Demonstrations on the original machinery
Demonstrations on the original machinery
Demonstrations on the lathes
Demonstrations on the lathes
Inside the mill
A tool used to move the belt over to turn off the machinery at the end of the day – this is apparently where the term ‘knocking off’ came from

The conditions in which the original mill workers did their jobs were harsh. The doors of the building were kept open in all weathers to draw out the dust, and apparently workers would allow the wood shavings to build up around their knees to keep warm. Channels would be created in which they could walk, and this also reduced the risk of them wandering into the path of a running belt.

Inside the mill
The inside of the mill where wood shavings were allowed to build up to keep employees warm
The polishing barrel
Polishing, which had to take place at the end of the day because of the effects of the treatments on workers
The drying room
The drying room
Bobbins and other items manufactured at the mill
A range of bobbins and other items made at the mill in later years

Stott Park Bobbin Mill has just won a silver award in the Small Visitor Attraction of the Year 2015 category at the VisitEngland Awards, which in my opinion really sums up the quality of experience you receive as a visitor here.

If, after visiting the mill, you’d like to spend the rest of the day nearby, there are plenty of other things to do, and learning more about the area really enhances your experience and sense of place. Stott Park has several picnic benches, so although there aren’t any café facilities on site (there is a hot drinks machine) there is a lovely area in which to enjoy a leisurely picnic with the family. There are also toilets in the outer buildings, and there is plenty of parking.

If you’re in the mood for a walk, there are several that can be taken from Stott Park itself (just leave your car in the car park), and English Heritage produce a small series of maps (£2.50) to guide you. I would recommend the walk up to High Dam, which is 1.5km from the mill. High Dam is an artificial tarn which provided water for the mill, and you also first come across Low Dam, a smaller pond which is particularly tranquil. The path is very rocky and quite difficult in places and so sensible walking footwear is a must.

High Dam
High Dam, which is a beautiful walk

There are also several great places to have lunch locally, including the Lakeside Hotel (with fabulous lake views from its conservatory and outside terrace), Oscar’s Café (overlooking the lake next to the Lakes Aquarium), The Swan Inn at The Swan Hotel, Newby Bridge, and Café Ambio at the Lakeland Motor Museum, Backbarrow (admittedly one of my favourite places to eat in the Lakes).

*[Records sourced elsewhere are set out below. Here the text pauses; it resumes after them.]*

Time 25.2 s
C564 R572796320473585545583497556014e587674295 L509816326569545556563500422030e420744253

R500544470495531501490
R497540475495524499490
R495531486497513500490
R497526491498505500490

Stott Park’s steam engine runs every first weekend of the month (in summer) and on Bank Holidays, but even if you can’t make it to a steam weekend, you’ll still see the engine on the tour, and be treated to a full range of demonstrations on the lathes and bobbin mill equipment too. For further information on opening and tour times, visit the English Heritage website.

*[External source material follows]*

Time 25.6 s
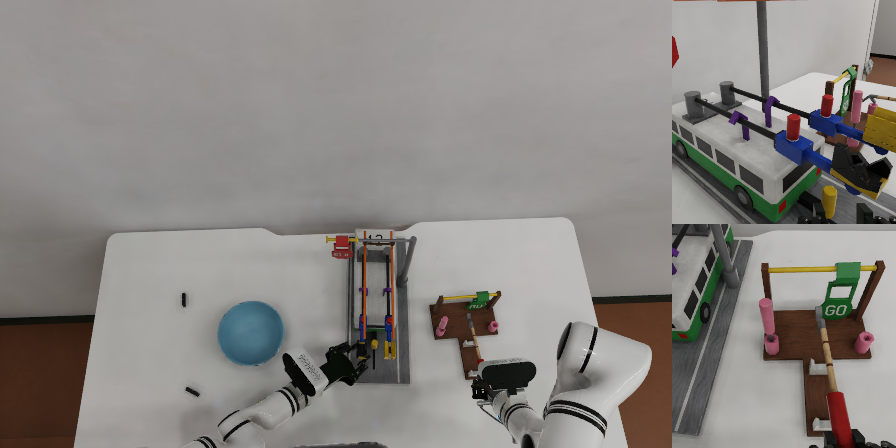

Have you visited Stott Park Bobbin Mill or taken the walk to High Dam? What did you think? Share your thoughts with us by leaving a comment below.


  1. Stott Park Bobbin Mill is quite possibly the only working mill of its kind left in the UK, and even the world, so I’d highly recommend a visit.

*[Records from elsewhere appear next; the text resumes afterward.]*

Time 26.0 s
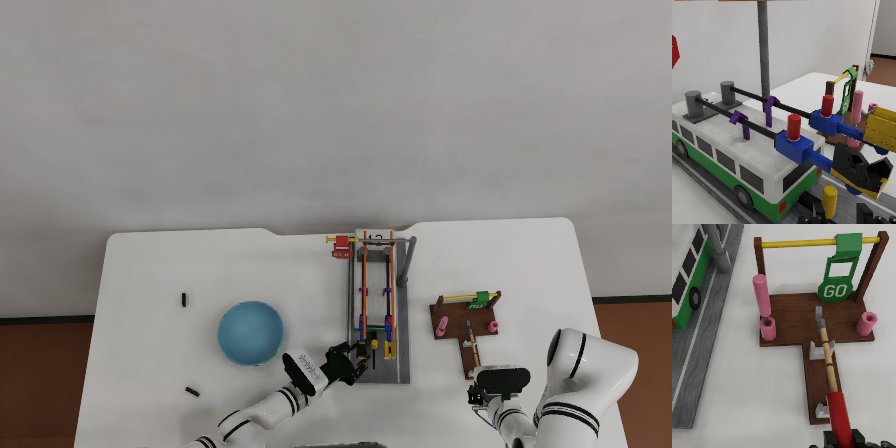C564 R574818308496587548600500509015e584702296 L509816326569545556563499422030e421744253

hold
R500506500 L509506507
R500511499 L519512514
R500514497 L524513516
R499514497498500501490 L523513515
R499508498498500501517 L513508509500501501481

    I’ve also just written a post about a beautiful walk that can be taken to High Dam, an artificial tarn once used to power the mill. You can read more at:

  2. Angela Cowell

    What a wonderful article. I have now put the mill on our itinerary for when we next visit the Lakes. I have an absolute love of photography and your photos are always a delight.

    I have recently subscribed to your blog and am having so much enjoyment from reading your beautiful posts, thank you.

    • Thank you so much for your comment Angela – that’s really kind of you. Photography is very addictive, isn’t it?! If you do get chance to visit on a steam weekend, it’s lovely to see the steam engine working – it’s definitely worth a visit either way though.